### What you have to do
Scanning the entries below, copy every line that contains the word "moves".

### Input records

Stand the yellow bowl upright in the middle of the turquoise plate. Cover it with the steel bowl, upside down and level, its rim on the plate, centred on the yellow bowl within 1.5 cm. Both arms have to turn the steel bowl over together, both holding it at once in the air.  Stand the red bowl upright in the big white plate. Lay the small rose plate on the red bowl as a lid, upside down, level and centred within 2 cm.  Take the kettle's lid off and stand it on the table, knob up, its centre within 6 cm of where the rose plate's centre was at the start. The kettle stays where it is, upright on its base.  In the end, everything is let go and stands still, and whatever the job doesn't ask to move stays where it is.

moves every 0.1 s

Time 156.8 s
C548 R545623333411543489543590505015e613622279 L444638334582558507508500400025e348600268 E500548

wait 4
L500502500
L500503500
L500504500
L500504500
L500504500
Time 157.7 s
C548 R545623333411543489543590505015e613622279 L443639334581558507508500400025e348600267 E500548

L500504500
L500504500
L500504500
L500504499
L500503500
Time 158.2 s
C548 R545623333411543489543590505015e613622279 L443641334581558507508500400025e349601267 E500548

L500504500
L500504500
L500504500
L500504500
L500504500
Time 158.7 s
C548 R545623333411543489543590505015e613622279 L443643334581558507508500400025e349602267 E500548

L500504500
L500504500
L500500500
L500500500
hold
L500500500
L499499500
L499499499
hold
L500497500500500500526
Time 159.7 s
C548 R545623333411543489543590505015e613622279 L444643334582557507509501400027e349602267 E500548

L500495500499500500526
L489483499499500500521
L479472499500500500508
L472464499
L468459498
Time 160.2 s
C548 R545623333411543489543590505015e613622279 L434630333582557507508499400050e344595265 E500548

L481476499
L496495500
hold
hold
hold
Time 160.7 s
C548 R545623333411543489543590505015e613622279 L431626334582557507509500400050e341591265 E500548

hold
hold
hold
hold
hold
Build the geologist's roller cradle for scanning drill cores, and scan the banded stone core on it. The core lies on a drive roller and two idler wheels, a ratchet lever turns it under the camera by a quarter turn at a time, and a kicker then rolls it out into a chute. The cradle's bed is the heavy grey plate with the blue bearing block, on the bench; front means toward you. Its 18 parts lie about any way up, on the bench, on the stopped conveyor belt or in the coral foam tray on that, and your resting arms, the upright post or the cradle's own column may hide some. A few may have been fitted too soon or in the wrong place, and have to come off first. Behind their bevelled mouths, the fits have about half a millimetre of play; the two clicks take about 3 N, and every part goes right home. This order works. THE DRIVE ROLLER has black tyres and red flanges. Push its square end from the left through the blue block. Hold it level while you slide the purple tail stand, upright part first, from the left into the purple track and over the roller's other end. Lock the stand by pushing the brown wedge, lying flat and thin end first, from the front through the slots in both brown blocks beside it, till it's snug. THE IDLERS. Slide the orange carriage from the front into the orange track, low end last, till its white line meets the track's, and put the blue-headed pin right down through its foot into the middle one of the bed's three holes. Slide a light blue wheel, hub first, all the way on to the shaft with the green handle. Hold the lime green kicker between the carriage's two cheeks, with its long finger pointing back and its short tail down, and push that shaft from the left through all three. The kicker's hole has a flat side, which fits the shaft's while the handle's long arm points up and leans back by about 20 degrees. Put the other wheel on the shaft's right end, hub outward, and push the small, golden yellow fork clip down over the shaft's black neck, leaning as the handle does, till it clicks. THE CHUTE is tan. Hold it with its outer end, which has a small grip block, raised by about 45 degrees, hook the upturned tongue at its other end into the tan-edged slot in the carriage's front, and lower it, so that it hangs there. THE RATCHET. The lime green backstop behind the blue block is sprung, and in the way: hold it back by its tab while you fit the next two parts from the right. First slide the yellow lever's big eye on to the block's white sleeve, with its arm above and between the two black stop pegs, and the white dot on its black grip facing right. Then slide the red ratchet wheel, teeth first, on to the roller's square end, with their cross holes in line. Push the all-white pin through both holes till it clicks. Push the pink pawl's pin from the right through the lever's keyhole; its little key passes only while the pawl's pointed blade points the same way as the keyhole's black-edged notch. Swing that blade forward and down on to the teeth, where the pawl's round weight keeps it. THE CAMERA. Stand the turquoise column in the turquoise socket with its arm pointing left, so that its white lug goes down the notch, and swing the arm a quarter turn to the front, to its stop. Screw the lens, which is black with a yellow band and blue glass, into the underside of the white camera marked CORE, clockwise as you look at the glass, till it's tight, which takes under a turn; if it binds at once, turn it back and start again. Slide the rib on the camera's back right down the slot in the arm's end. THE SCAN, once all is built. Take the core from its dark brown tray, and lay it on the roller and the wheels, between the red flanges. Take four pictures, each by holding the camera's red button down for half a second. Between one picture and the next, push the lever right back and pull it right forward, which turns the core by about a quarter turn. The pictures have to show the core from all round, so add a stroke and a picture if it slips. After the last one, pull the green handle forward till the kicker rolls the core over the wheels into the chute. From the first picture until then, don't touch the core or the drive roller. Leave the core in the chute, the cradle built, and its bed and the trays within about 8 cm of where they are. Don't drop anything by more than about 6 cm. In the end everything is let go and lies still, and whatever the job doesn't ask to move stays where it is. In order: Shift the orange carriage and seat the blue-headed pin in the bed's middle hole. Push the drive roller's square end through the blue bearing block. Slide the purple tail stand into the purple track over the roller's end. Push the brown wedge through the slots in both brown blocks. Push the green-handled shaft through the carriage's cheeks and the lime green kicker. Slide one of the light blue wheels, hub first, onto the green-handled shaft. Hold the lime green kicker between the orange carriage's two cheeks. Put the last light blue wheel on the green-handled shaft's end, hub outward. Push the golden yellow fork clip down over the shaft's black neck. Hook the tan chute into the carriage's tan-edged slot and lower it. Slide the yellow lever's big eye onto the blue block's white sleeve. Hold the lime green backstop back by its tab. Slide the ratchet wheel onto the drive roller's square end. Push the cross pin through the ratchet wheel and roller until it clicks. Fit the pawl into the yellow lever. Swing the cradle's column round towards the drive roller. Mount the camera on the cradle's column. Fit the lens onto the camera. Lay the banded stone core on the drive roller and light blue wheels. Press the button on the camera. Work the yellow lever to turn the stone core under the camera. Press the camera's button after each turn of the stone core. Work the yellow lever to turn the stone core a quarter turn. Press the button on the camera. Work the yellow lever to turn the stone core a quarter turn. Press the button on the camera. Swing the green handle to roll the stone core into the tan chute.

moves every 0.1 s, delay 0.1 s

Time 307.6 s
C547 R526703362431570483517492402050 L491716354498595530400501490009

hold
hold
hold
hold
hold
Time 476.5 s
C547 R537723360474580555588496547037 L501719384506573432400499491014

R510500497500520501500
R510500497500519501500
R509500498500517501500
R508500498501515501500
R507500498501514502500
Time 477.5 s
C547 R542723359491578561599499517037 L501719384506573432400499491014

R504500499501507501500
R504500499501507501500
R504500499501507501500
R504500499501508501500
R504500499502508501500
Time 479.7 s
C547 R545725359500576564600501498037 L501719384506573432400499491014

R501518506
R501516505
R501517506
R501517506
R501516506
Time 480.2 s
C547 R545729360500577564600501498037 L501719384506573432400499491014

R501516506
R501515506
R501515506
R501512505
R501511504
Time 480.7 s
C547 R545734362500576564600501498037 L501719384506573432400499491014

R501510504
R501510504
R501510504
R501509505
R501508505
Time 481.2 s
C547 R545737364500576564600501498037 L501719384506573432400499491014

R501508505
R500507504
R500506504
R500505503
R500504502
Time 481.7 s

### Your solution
moves every 0.1 s
moves every 0.1 s, delay 0.1 s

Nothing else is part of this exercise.